File Size                       : 602 kB
File Modification Date/Time     : 2024:04:12 01:54:18-04:00
File Access Date/Time           : 2024:05:17 14:53:54-04:00
File Inode Change Date/Time     : 2024:05:17 14:53:54-04:00
File Permissions                : -rw-r--r--
File Type                       : JPEG
File Type Extension             : jpg
MIME Type                       : image/jpeg
JFIF Version                    : 1.01
Resolution Unit                 : cm
X Resolution                    : 28
Y Resolution                    : 28
Image Width                     : 1280
Image Height                    : 1807
Encoding Process                : Baseline DCT, Huffman coding
Bits Per Sample                 : 8
Color Components                : 1
Image Size                      : 1280x1807
Megapixels                      : 2.3

Which makes me wonder what this setting is for since it doesn't seem to be correcting the mislabeled extension.
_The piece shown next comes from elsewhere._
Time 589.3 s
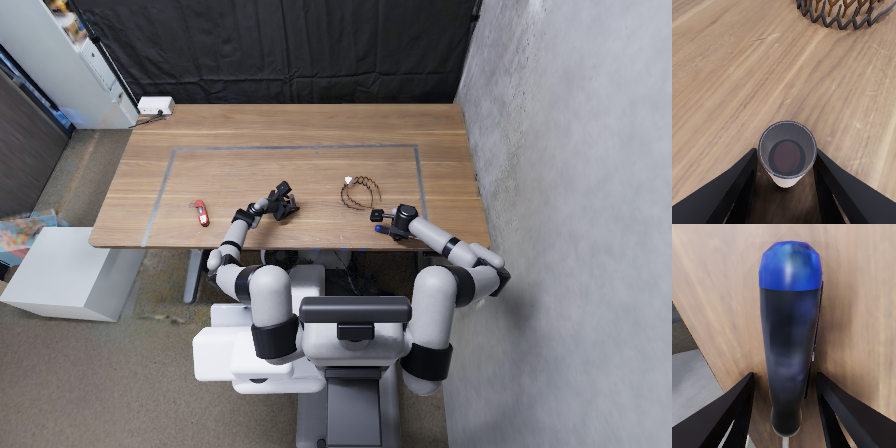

Tried both with it enabled and disabled and did not see any difference between the two. Screenshot_20240517_162844_Highlighted

This setting would make me THINK that it is supposed to correct files with mislabeled extensions, but maybe I have misunderstood it.

Steps to reproduce

Will note the ID provided here as an example is NOT SFW so far I have not encountered this on any SFW content that Grabber supports that I am aware of (Which is not to say that there aren't any I just don't know of them.) If Grabber supported Mangadex though I could probably provide 100s of examples that are SFW because I have had plenty of chapters which were uploaded there suffer from the same issue of mislabeled extensions. It seems to be a common issue with some translators/scanlation groups for whatever reason. If someone could point me to where I could find a SFW example supported by Grabber I would love to switch out what is listed here.
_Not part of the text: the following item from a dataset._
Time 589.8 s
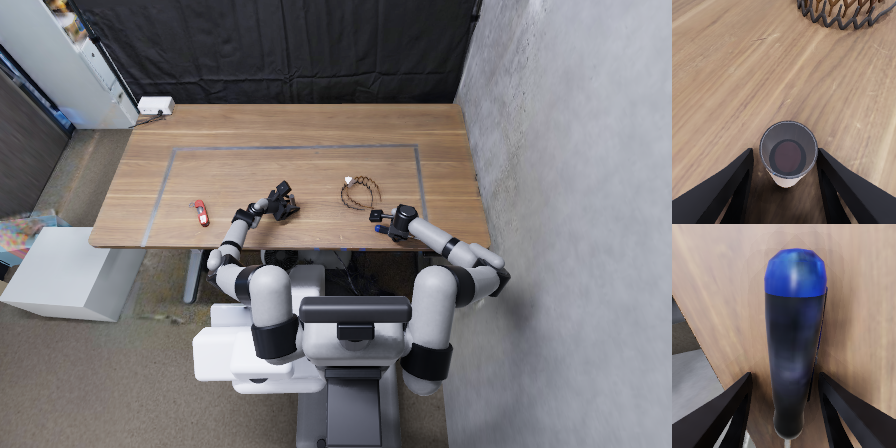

  1. Download from an affected gallery (example: 505041) with metadata tagging via Exiftool enabled
  2. Check the log and you should see something like this for every file that is affected.
    [15:16:57.350][Error] [Exiftool] Error: Not a valid PNG (looks more like a JPEG) - /YourFilePathHere/505041-1-35fccb648845c4319e9bd876f2255269.png

Expected behavior

The files to be saved with the correct extension and tagged properly.

Additional Context

Also messed about with the image conversion settings to see whether they would get converted/tagged successfully.
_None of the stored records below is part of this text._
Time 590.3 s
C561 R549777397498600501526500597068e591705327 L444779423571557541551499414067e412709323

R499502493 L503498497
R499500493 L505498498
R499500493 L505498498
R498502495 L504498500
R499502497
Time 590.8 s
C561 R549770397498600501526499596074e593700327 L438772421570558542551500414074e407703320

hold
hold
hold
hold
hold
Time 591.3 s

ffmpeg PNG -> JPG: Works and tagged correctly PNG -> JXL: Works, but Exiftool has a minor error so not tagged PNG -> WebP: Errors out most likely due to the file not matching it's extension if I am understanding this error message correctly. [Error] [FFmpeg] [webp @ 0x5612339ca080] Only WebP is supported [out#0/webp @ 0x5612339c9b80] Could not write header (incorrect codec parameters ?): Invalid argument Error opening output file /InsertFilePathHere. Error opening output files: Invalid argument PNG -> PNG: Errors out due to existing file so can't just run a conversion to make sure all PNGs are actually PNG. ImageMagick PNG -> JPG: Works and tagged correctly PNG -> JXL: Works, but Exiftool has a minor error so not tagged PNG -> WebP: Works, but no tags and no error in the log for some reason. PNG -> PNG: Errors out due to existing file same as ffmpeg

The JXL error seems to be more just an in general issue with the version of Exiftool I have. The WebP one I am not sure of because I haven't sat down to see about tagging them directly with Exiftool and would need to do more testing.

Oh and some programs will of course have issues opening the file if they don't check the content of the file and simply go by extension. Most modern programs won't have any issues, but some older or niche programs may have issues.

Have probably spent longer testing and writing all of this than I should have.

System information

Bionus commented 1 month ago

This setting would make me THINK that it is supposed to correct files with mislabeled extensions, but maybe I have misunderstood it.

No, you're exactly right. It's supposed to read the first few bytes of the file, check for known image headers, and if there's a match use that instead of the other extension. Not sure why it's not working for you, I'll investigate.

negiworx commented 1 week ago

I am also having this same issue.

Ubuntu 22.04.4 LTS Grabber 7.12.2